Extract traits about plants from labels on herbarium sheets.
I should also mention that this repository builds upon other repositories:
common_utils
: This is just a grab bag of simple utilities I used in several other project. I got tired of having to change every repository that used them each time there was an edit, so I just put them here.https://github.com/rafelafrance/common_utils
spell-well
: Is a super simple "delete-only" spell checker I wrote. There may be better options now, but it survives until I can find one that handles our particular needs.https://github.com/rafelafrance/spell-well
traiter
: This is the base code for all the rule-based parsers (aka traiters) that I write. The details change but the underlying process is the same for all.https://github.com/rafelafrance/traiter
FloraTraiter
: This repository branched off from FloraTraiter and uses many of the same traits/fields as it does.https://github.com/rafelafrance/FloraTraiter
The task is take text like this:
Herbarium of
San Diego State College
Erysimum capitatum (Dougl.) Greene.
Growing on bank beside Calif. Riding and
Hiking Trail north of Descanso.
13 May 1967 San Diego Co., Calif.
Coll: R.M. Beauchamp No. 484
And convert it into a machine-readable Darwin Core format like:
{
"dwc:country": "United States",
"dwc:county": "San Diego",
"dwc:eventDate": "1967-05-13",
"dwc:recordNumber": "484",
"dwc:recordedBy": "R.M. Beauchamp",
"dwc:scientificName": "Erysimum capitatum (Dougl.) Greene",
"dwc:scientificNameAuthorship": "Dougl Greene",
"dwc:stateProvince": "California",
"dwc:taxonRank": "species",
"dwc:verbatimEventDate": "13 May 1967",
"dwc:verbatimLocality": "Bank beside California, Riding and Hiking Trail north of Descanso"
}
Of course, the OCRed input text and the resulting JSON are not always this clean.
LabelTraiter uses a multistep approach to parse text into traits. The rules themselves are written using spaCy, with enhancements we developed to streamline the rule building process. The general outline of the rule building process follows:
- Have experts identify relevant terms and target traits.
- We use expert identified terms to label terms using spaCy's phrase matchers. These are sometimes traits themselves, but are more often used as anchors for more complex patterns of traits.
- We then build up more complex terms from simpler terms using spaCy's rule-based matchers repeatedly until there is a recognizable trait. See the image below.
- Depending on the trait we may then link traits to each other (entity relationships) using also spaCy rules.
- Typically, a trait gets linked to a higher level entity like SPECIES <--- FLOWER <--- {COLOR, SIZE, etc.}.

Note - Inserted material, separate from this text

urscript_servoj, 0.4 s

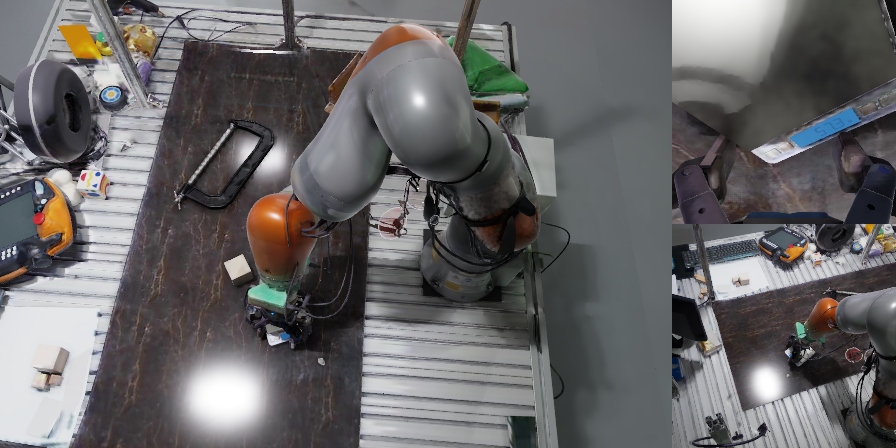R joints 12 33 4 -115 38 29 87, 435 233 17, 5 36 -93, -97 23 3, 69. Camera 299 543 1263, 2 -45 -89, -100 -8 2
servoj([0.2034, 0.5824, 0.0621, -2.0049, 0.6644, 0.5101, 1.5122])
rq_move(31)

As an example of parsing a locality is shown below:
The rules can become complex and the vocabularies for things like taxa, or a gazetteer can be huge, but the image above should get the idea of what is involved in label parsing.
LabelTraiter was originally developed to parse plant treatments and was later adapted to parse label text. As such, it does have some issues with parsing label text. When dealing with treatments the identification of traits/terms is fairly easy and the linking of traits to their proper plant part is only slightly more difficult.
With labels, both the recognition of terms and linking them is difficult. There is often an elision of terms, museums or collectors may have their own abbreviations, and there is an inconsistent formatting of labels. Rule based-parsers are best at terms like dates, elevations, and latitudes/longitudes where the terms have recognizable structures, like numbers followed by units with a possible leading label. They are weakest is with vague terms like habitat, locality, or even names that require some sort of analysis of the context and meaning of the words.
You will need to have Python3.11+ installed, as well as pip, a package manager for Python.
If you have make
you can install the requirements into your python environment like so:
git clone https://github.com/rafelafrance/LabelTraiter.git
cd LabelTraiter
make install
Every time you run any script in this repository, you'll have to activate the virtual environment once at the start of your session.
cd LabelTraiter
source .venv/bin/activate
parse-labels <arguments to parse your labels>
There are tests which you can run like so:
make test